Report names 50 worst countries for Christian persecution

Report names 50 worst countries for Christian persecution

The international Christian organisation Open Doors released its annual World Watch List in January, naming the 50 countries where it says Christians face the worst persecution. For the first time in the 20 years that the list has been compiled, the situation for Christians did not improve in any country, Open Doors said.

For the tenth year running, North Korea topped the list. Open Doors reported that Christianity has been driven so far underground in North Korea that parents wait until their children are old enough to understand the dangers of practicing their faith before teaching them about it. The organisation also estimated that between 50,000 and 70,000 Christians are currently interned in labor camps.

“How the death of Kim Jong Il last month and the coming to power of his son Kim Jong Un will affect the status of Christians in North Korea is hard to determine at this early stage,” Carl Moeller, president of Open Doors USA said in a statement.

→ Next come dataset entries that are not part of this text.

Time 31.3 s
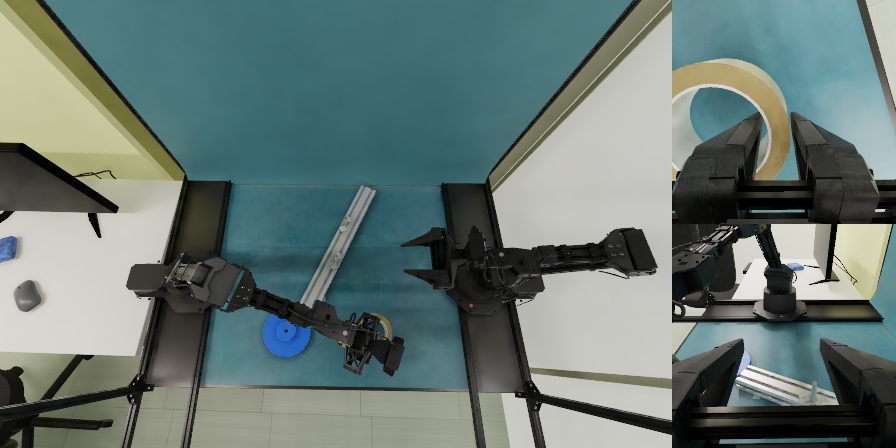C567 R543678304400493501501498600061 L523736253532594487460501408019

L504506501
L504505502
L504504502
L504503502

The top five countries on the list also include Afghanistan, Saudi Arabia, Somalia and Iran. The report indicated that changes of power have done little to improve things for Christians in other parts of the world.

“At the beginning of last year, we were expecting some changes in the Arab world and of course the political situation has changed,” Raymond Favre, Open Doors’ representative for francophone countries said in an interview. “But in terms of persecution basically it is the same except in Egypt where the persecution of Christians has increased.”

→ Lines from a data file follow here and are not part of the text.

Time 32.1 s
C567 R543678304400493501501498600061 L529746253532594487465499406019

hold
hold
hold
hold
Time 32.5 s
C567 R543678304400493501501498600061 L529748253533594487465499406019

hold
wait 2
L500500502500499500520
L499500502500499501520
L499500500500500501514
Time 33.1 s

The country where things have deteriorated most since the 2011 report is Nigeria. At least 300 Christians were killed last year and sectarian violence has intensified over recent weeks. On Christmas Day, more than 35 people were killed in bomb attacks on churches across the country.

Open Doors provides training for pastors and distributes Bibles in countries where Christianity is suppressed, as well as advocating for political change. It is active in over 50 countries and estimates that 100 million Christians worldwide face persecution.